The reason these terms don't resonate with you is that these type of applications - this type of programming - is something you're not familiar with.

[+] olalonde|15 years ago|reply
My attempt at a more friendly description of S4 (based on my very limited understanding of it - please correct me if I'm wrong):

When processing large amounts of streaming data, you have to process the data as fast as it comes in or else you can't keep up. You probably wonder: "Why not simply delay the processing of new data while the old data is being processed?". The problem lies in the fact we're dealing with a stream which always brings in new data. Eventually, the virtual line up of delayed data will occupy all available memory.

A solution to this is to dispatch the data between multiple computers which can each independently process the data they receive and then send back the result of their processing to a central computer whose job is to put back the results together. Can't keep up with the stream? Simply add a new computer! That's more or less what S3 does.

[+] samratjp|15 years ago|reply
"At Yahoo! Labs we design algorithms that are primarily driven by large scale applications for data mining and machine learning in a production environment. We show that the S4 design is surprisingly flexible and lends itself to run in large clusters built with commodity hardware."

Via http://labs.yahoo.com/event/99

I could've sworn there was a blurb there about where they are using and I recall using "real time map-reduce jobs" for things live bidding on ADs and such; another use case would be with stock market data.
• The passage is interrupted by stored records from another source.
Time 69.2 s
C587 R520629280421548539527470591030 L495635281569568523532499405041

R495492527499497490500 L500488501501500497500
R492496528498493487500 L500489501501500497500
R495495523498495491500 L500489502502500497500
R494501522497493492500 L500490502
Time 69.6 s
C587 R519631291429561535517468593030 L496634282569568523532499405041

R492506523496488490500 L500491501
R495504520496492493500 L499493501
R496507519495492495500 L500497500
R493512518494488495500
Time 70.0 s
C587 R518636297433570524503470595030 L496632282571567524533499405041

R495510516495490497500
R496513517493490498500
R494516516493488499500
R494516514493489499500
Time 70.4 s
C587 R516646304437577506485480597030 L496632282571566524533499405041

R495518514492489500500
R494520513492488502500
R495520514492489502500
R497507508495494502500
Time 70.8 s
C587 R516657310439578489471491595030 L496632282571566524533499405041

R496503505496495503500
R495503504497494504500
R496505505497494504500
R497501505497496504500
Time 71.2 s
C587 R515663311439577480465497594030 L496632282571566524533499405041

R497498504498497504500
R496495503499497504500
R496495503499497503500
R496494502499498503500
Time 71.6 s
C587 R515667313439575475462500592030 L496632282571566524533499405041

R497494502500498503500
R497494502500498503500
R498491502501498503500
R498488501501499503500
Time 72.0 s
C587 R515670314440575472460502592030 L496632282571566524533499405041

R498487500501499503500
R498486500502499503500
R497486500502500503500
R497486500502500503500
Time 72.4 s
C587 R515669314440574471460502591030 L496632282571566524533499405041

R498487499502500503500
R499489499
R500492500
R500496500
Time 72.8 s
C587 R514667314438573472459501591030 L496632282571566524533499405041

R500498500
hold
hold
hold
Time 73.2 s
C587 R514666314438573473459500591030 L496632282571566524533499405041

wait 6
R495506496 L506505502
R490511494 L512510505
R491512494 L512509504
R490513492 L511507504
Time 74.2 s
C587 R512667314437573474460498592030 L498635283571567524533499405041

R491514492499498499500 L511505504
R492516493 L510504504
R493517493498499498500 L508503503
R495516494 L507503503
You're right that it's marketing speak, this project has gotten too much attention on HN in the last few days even when all the git repo had was initial commit. It's too bad they don't have proper explanation, maybe it's because they weren't probably expecting all this attention yet.

[+] LiveTheDream|15 years ago|reply
> Whose data? Anyone's data that you can stuff into the system: "The drivers to read from and write to the platform can be implemented in any language making it possible to integrate with legacy data sources and systems."

> Is it a service? No, it's a platform. You could turn it into a Platform-as-a-Service, like Amazon does with various technologies. "S4 is a ... platform"

> What could it do for me (in simple terms)? What's a basic use case? My first thought would be real-time trending calculations. You have a massive, never-ending stream of data...how do you extract real-time insights from that?

> Why do people assume that we can mind-read? Perhaps because after being immersed in a project for a long time, it's easy to forget what is obvious to you, but non-obvious to others.

[+] noodle|15 years ago|reply
looks like it lets you take a large, continuously updating stream of data and distribute the processing of it across multiple nodes. kinda like mapreduce.
[+] jamii|15 years ago|reply
As I understand it the processing model is similar to Yahoo pipes or good old unix pipes, except with easy support for parallel processing, distribution and fault tolerance.
[+] igrekel|15 years ago|reply
Just looked a little at the documentation. It seems like its an engine for stream processing. Think of it of data mining up front. You figure out what information you want and collect it as the data comes in instead of storing all the data and mining for what you want from the accumulated pile.
[+] olalonde|15 years ago|reply
Up voted the story just so more people read your comment. This kind of "marketing-speak" focused on technical details is well too widespread. The project may be technical by nature but there's got to be a higher level way of describing it.
[+] earl|15 years ago|reply
If this were relevant to you, you'd know what most of that means, particularly stream processing. Why exactly is yahoo faulted for your lack of understanding of the technical vocabulary? I'm mostly annoyed that you think that using the usual vocabulary to discuss a problem means that people have to mind-read.